I freeze purple cabbage in chunks to use with roast, potatoes and carrots in the pressure cooker. It looks a little strange but tastes just as good. I also have a very special(to me) recipe that I use chopped cabbage in. I freeze some for that. e-mail me if you want the recipe.

-- Cindy (atilrthehony_1@yahoo.com), July 03, 2000.

It makes a good addition to borscht, which is already red because of the beets in it. I like red cabbage -- I think it is sweeter than the green kind. And the bugs don't seem to bother it quite as much, either.

-- Kathleen Sanderson (stonycft@worldpath.net), July 03, 2000.

We eat bushels of red cabbage for supper using the following "receipe". I wish I could give you an exact receipe but I cook by "looks 'bout right" method so here goes:

Remove external wrapper leaves from a large head and then chop or shred the head so you wind up with a pile of 1/4" wide strips. Put them in a large heavy pot with bout 2 glugs (@2cups)of cider vinegar and about the same amount of water. Add 1/2 a glob (about 1/2 of your fist) of bacon grease and a few strips of crumbled bacon. Start it to boiling mightily. Add in 1 glob of brown sugar and 1 sprinkle of allspice (a drizzle of honey seems to get the bitter out of old heads) and chuck in 2 dashes of salt. Keep stirring and turning it over. Taste and adjust. When cabbage gets to desired tenderness then its done.

-- William in WI (thetoebes@webtv.net), July 05, 2000.

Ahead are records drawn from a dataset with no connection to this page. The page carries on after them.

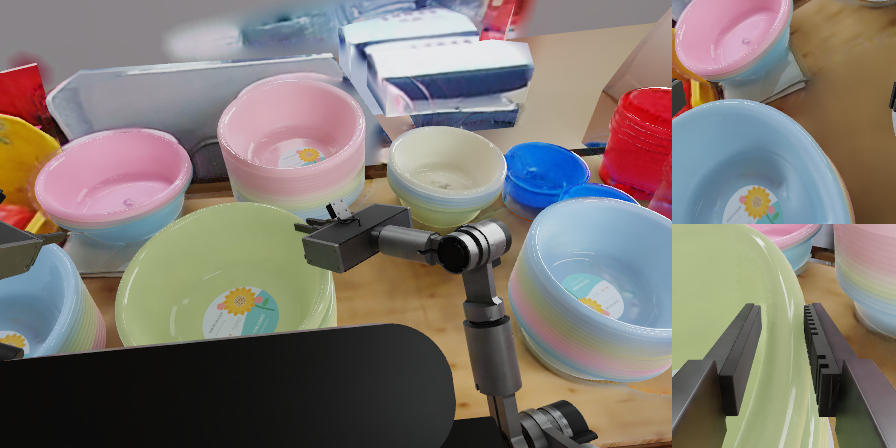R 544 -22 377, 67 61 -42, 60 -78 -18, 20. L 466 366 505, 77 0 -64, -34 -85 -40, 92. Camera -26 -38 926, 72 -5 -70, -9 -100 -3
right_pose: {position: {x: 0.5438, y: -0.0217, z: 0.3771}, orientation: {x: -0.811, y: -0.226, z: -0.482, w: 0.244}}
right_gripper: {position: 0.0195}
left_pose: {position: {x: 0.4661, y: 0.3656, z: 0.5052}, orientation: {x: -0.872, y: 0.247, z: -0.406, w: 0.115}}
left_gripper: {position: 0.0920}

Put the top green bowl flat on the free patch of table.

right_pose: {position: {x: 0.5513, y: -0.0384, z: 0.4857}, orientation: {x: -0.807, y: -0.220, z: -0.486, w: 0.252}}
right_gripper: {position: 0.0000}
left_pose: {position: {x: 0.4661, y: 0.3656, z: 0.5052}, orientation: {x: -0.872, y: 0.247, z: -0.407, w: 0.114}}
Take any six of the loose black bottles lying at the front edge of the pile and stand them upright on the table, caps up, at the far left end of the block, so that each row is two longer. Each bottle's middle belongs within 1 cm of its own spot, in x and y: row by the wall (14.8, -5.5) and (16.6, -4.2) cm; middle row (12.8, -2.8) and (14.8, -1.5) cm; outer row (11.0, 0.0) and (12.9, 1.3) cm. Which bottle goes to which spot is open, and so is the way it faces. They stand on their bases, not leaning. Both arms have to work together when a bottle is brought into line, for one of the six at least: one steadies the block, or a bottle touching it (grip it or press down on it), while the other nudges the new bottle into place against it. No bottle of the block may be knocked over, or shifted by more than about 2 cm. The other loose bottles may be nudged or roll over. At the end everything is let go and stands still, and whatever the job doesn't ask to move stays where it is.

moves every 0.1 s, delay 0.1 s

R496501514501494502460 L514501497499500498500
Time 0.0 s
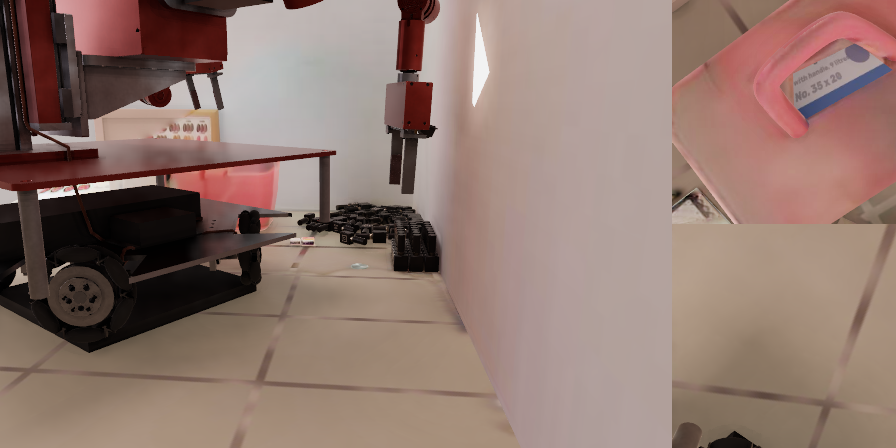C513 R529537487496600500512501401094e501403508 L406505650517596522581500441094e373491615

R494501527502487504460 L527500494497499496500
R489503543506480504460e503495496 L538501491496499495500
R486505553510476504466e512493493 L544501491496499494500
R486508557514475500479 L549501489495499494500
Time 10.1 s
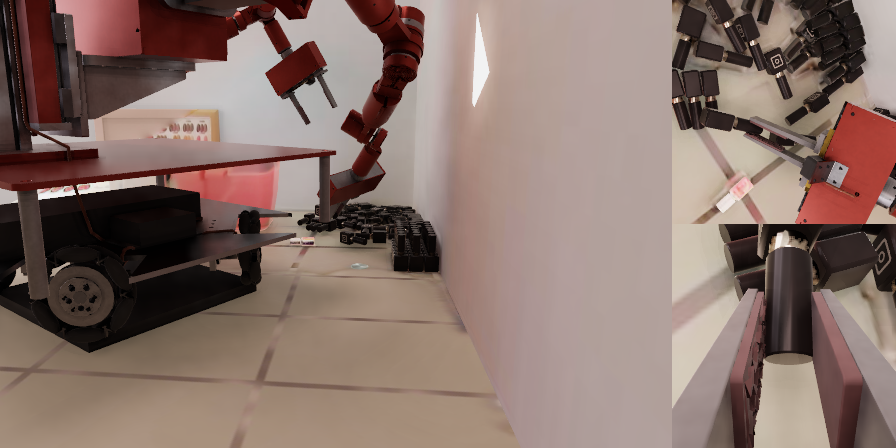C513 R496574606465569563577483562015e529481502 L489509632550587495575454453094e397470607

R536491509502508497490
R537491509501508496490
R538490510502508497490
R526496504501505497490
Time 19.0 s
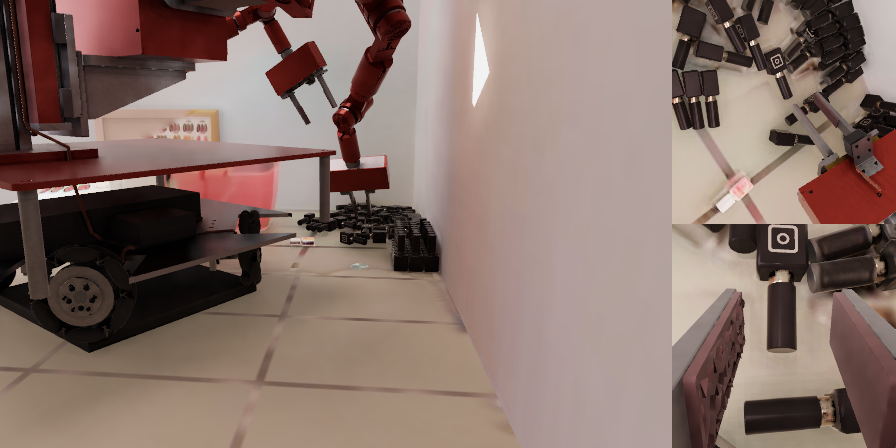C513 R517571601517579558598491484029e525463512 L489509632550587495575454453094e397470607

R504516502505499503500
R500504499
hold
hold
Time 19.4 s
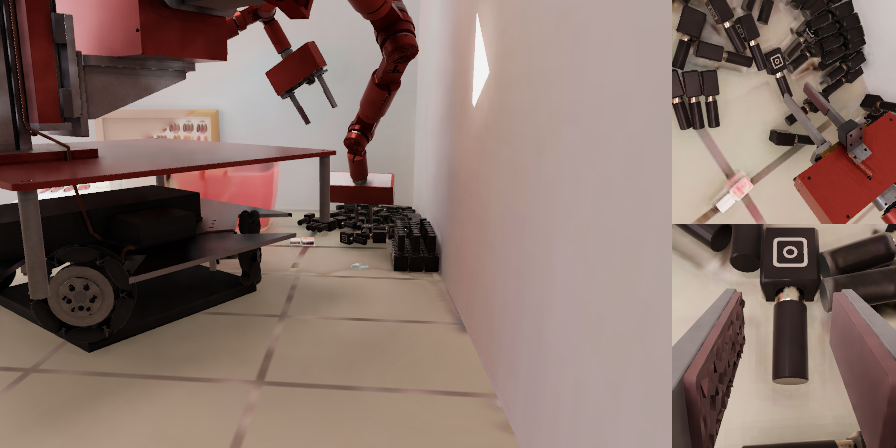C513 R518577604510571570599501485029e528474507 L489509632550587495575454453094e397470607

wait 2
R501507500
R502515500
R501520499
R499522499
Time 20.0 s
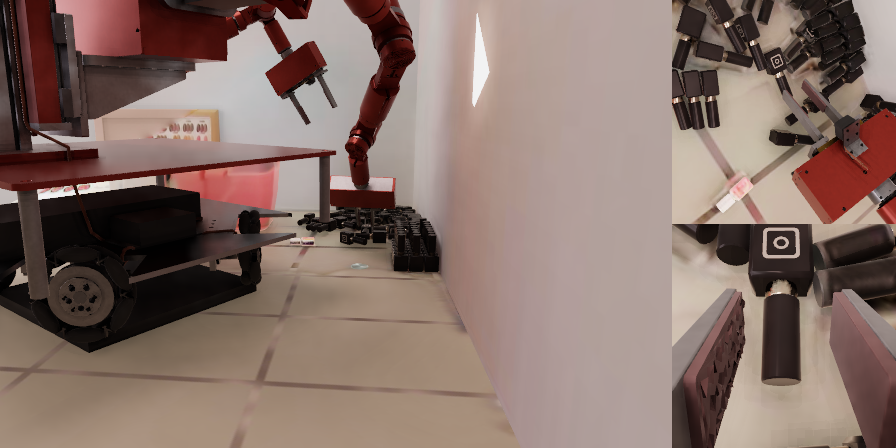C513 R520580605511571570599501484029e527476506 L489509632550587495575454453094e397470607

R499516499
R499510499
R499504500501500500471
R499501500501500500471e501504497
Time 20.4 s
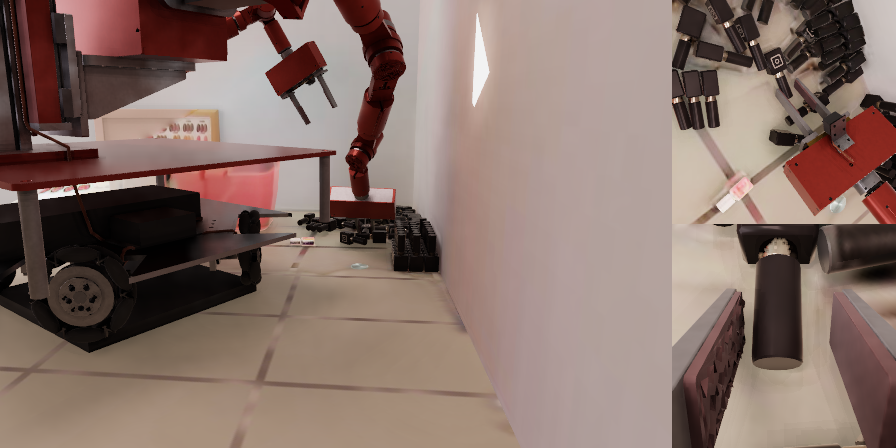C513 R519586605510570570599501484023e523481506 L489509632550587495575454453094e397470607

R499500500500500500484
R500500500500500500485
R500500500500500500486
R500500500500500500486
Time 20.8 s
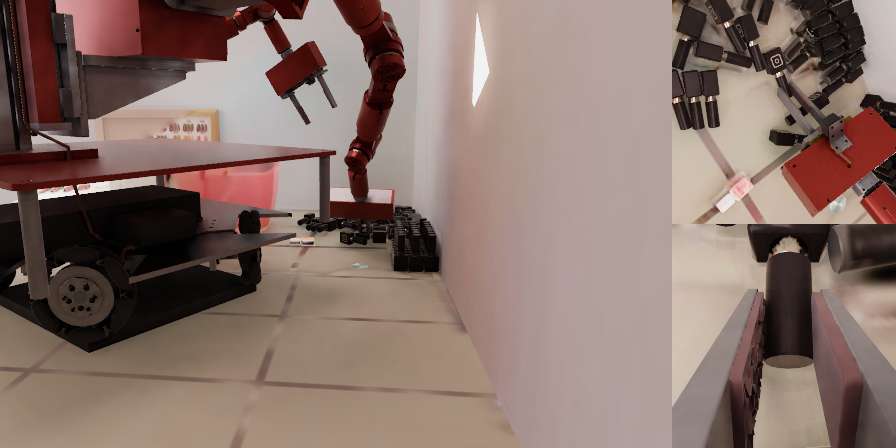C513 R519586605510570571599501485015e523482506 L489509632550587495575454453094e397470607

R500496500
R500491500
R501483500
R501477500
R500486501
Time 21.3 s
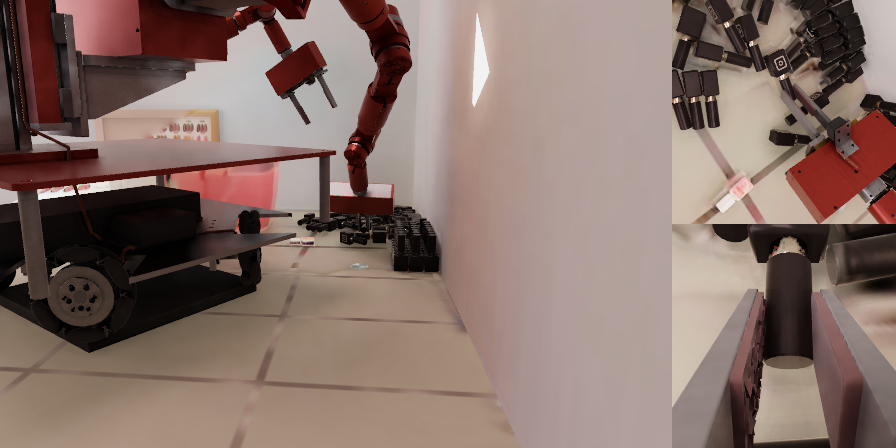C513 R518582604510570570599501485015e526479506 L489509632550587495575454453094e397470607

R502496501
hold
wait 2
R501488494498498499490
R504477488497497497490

Sauerkraut! I've used our surplus that way, and it tastes as good as that made with any other cabbage - it just looks nicer! (I also grow blue potatoes and orange tomatoes, so you might want a reality check here!) Anyway, make sauerkraut just like with any other cabbage. I then can it, since it lasts better (in my opinion) than just keeping a crock of 'kraut. Might be interesting to compare the red with the Dutch. I, frankly, don't see too much difference in spite of the seed catalog's claims. GL!